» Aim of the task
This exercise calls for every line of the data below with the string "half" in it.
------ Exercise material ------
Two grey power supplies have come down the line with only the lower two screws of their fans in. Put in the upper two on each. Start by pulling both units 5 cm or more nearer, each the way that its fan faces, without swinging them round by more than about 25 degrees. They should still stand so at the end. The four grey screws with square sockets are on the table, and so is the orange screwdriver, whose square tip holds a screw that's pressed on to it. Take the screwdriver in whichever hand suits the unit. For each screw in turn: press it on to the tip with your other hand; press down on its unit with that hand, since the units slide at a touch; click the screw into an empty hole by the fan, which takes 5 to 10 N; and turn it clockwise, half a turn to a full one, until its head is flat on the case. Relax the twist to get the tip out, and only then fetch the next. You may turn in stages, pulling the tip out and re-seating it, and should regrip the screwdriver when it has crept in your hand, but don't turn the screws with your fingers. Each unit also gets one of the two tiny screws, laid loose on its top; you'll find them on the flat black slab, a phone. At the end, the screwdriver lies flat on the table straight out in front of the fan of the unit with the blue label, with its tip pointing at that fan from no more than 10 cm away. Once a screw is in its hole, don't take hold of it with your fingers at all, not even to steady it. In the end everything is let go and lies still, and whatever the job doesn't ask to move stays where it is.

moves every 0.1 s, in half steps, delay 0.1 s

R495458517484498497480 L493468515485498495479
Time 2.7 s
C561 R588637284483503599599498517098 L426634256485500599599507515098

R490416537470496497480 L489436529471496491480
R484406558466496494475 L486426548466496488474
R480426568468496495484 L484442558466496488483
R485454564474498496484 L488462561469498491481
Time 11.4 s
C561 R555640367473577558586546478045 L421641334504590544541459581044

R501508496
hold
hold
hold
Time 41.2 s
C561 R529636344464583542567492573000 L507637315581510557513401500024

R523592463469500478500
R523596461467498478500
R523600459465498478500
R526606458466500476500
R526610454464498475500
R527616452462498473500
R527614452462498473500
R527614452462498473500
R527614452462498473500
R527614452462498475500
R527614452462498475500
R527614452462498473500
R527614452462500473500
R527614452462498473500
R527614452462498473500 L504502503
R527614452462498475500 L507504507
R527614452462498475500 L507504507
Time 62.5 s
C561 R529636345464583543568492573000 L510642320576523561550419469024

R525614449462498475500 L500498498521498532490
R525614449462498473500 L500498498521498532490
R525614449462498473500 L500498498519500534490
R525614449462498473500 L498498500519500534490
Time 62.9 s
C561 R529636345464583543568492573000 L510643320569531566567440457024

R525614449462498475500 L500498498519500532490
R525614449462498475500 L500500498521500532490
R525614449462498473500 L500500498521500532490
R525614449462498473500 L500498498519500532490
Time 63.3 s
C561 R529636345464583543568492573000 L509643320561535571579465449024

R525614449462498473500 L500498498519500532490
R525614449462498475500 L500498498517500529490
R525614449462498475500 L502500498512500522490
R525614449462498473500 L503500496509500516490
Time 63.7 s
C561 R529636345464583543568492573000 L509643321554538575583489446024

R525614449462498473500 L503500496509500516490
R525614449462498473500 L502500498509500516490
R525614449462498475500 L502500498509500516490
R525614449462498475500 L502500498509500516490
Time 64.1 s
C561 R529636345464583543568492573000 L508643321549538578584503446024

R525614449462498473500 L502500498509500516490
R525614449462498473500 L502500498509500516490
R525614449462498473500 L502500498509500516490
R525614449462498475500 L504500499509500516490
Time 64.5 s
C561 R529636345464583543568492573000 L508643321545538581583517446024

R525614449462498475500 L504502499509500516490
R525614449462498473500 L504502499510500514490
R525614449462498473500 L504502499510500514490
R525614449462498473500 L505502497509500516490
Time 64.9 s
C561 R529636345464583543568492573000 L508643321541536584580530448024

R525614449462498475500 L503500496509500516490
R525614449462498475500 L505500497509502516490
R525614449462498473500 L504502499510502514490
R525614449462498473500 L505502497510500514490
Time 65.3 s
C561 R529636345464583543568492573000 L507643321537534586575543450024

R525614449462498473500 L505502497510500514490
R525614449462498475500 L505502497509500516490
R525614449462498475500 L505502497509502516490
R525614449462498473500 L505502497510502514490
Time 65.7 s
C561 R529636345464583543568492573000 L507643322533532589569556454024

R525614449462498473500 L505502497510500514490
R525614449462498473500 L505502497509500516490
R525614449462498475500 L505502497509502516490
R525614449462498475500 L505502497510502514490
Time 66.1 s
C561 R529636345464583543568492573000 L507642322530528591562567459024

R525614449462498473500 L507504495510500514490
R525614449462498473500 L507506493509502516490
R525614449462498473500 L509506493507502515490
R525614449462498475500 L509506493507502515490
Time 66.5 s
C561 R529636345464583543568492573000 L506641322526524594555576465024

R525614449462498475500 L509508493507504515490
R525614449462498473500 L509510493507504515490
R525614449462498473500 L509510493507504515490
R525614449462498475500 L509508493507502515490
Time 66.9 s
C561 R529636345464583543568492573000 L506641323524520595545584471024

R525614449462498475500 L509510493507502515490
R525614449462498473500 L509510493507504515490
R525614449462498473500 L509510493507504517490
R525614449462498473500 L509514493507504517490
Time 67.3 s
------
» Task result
Two grey power supplies have come down the line with only the lower two screws of their fans in. Put in the upper two on each. Start by pulling both units 5 cm or more nearer, each the way that its fan faces, without swinging them round by more than about 25 degrees. They should still stand so at the end. The four grey screws with square sockets are on the table, and so is the orange screwdriver, whose square tip holds a screw that's pressed on to it. Take the screwdriver in whichever hand suits the unit. For each screw in turn: press it on to the tip with your other hand; press down on its unit with that hand, since the units slide at a touch; click the screw into an empty hole by the fan, which takes 5 to 10 N; and turn it clockwise, half a turn to a full one, until its head is flat on the case. Relax the twist to get the tip out, and only then fetch the next. You may turn in stages, pulling the tip out and re-seating it, and should regrip the screwdriver when it has crept in your hand, but don't turn the screws with your fingers. Each unit also gets one of the two tiny screws, laid loose on its top; you'll find them on the flat black slab, a phone. At the end, the screwdriver lies flat on the table straight out in front of the fan of the unit with the blue label, with its tip pointing at that fan from no more than 10 cm away. Once a screw is in its hole, don't take hold of it with your fingers at all, not even to steady it. In the end everything is let go and lies still, and whatever the job doesn't ask to move stays where it is.
moves every 0.1 s, in half steps, delay 0.1 s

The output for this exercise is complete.